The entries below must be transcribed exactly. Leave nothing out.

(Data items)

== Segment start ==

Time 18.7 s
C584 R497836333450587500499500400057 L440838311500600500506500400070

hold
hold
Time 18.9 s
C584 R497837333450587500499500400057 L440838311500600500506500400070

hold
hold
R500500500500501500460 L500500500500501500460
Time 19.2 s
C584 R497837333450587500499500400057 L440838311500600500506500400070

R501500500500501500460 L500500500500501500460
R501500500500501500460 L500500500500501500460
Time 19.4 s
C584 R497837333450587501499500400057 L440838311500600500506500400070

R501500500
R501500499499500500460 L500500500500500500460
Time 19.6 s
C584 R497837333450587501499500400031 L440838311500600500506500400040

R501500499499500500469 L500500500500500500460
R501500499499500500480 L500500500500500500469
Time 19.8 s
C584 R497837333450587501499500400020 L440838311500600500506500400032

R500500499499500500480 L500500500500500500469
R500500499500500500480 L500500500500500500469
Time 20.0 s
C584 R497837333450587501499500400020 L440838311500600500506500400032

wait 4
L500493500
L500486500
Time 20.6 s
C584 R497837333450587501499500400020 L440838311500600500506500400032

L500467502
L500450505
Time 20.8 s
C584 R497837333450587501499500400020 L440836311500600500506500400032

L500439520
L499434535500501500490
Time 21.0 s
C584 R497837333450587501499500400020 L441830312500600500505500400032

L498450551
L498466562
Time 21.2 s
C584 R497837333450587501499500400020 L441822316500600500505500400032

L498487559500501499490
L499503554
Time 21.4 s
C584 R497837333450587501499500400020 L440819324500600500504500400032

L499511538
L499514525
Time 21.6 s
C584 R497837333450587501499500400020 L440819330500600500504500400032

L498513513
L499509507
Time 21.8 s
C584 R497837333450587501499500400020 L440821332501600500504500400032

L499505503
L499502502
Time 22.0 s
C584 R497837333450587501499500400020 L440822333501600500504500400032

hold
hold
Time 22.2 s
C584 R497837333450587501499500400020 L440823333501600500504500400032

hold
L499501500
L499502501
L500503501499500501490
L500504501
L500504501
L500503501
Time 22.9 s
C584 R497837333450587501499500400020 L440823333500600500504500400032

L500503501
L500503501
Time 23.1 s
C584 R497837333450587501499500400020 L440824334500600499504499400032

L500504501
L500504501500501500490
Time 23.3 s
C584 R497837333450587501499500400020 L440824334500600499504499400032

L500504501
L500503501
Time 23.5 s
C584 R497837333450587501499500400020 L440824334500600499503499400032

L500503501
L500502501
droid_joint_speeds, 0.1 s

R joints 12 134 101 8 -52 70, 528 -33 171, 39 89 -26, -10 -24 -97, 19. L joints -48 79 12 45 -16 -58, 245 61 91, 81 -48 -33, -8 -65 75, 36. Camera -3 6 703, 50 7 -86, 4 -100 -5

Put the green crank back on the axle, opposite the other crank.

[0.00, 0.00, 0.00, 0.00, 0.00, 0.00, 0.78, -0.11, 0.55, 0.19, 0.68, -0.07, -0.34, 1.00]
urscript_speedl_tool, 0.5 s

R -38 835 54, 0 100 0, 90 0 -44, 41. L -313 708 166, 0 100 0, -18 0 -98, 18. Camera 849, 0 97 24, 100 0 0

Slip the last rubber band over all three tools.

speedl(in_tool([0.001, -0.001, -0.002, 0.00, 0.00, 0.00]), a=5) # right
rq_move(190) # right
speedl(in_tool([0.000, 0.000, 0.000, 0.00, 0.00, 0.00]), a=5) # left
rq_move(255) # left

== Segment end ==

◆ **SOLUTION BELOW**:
Time 18.7 s
C584 R497836333450587500499500400057 L440838311500600500506500400070

hold
hold
Time 18.9 s
C584 R497837333450587500499500400057 L440838311500600500506500400070

hold
hold
R500500500500501500460 L500500500500501500460
Time 19.2 s
C584 R497837333450587500499500400057 L440838311500600500506500400070

R501500500500501500460 L500500500500501500460
R501500500500501500460 L500500500500501500460
Time 19.4 s
C584 R497837333450587501499500400057 L440838311500600500506500400070

R501500500
R501500499499500500460 L500500500500500500460
Time 19.6 s
C584 R497837333450587501499500400031 L440838311500600500506500400040

R501500499499500500469 L500500500500500500460
R501500499499500500480 L500500500500500500469
Time 19.8 s
C584 R497837333450587501499500400020 L440838311500600500506500400032

R500500499499500500480 L500500500500500500469
R500500499500500500480 L500500500500500500469
Time 20.0 s
C584 R497837333450587501499500400020 L440838311500600500506500400032

wait 4
L500493500
L500486500
Time 20.6 s
C584 R497837333450587501499500400020 L440838311500600500506500400032

L500467502
L500450505
Time 20.8 s
C584 R497837333450587501499500400020 L440836311500600500506500400032

L500439520
L499434535500501500490
Time 21.0 s
C584 R497837333450587501499500400020 L441830312500600500505500400032

L498450551
L498466562
Time 21.2 s
C584 R497837333450587501499500400020 L441822316500600500505500400032

L498487559500501499490
L499503554
Time 21.4 s
C584 R497837333450587501499500400020 L440819324500600500504500400032

L499511538
L499514525
Time 21.6 s
C584 R497837333450587501499500400020 L440819330500600500504500400032

L498513513
L499509507
Time 21.8 s
C584 R497837333450587501499500400020 L440821332501600500504500400032

L499505503
L499502502
Time 22.0 s
C584 R497837333450587501499500400020 L440822333501600500504500400032

hold
hold
Time 22.2 s
C584 R497837333450587501499500400020 L440823333501600500504500400032

hold
L499501500
L499502501
L500503501499500501490
L500504501
L500504501
L500503501
Time 22.9 s
C584 R497837333450587501499500400020 L440823333500600500504500400032

L500503501
L500503501
Time 23.1 s
C584 R497837333450587501499500400020 L440824334500600499504499400032

L500504501
L500504501500501500490
Time 23.3 s
C584 R497837333450587501499500400020 L440824334500600499504499400032

L500504501
L500503501
Time 23.5 s
C584 R497837333450587501499500400020 L440824334500600499503499400032

L500503501
L500502501
droid_joint_speeds, 0.1 s

R joints 12 134 101 8 -52 70, 528 -33 171, 39 89 -26, -10 -24 -97, 19. L joints -48 79 12 45 -16 -58, 245 61 91, 81 -48 -33, -8 -65 75, 36. Camera -3 6 703, 50 7 -86, 4 -100 -5

Put the green crank back on the axle, opposite the other crank.

[0.00, 0.00, 0.00, 0.00, 0.00, 0.00, 0.78, -0.11, 0.55, 0.19, 0.68, -0.07, -0.34, 1.00]
urscript_speedl_tool, 0.5 s

R -38 835 54, 0 100 0, 90 0 -44, 41. L -313 708 166, 0 100 0, -18 0 -98, 18. Camera 849, 0 97 24, 100 0 0

Slip the last rubber band over all three tools.

speedl(in_tool([0.001, -0.001, -0.002, 0.00, 0.00, 0.00]), a=5) # right
rq_move(190) # right
speedl(in_tool([0.000, 0.000, 0.000, 0.00, 0.00, 0.00]), a=5) # left
rq_move(255) # left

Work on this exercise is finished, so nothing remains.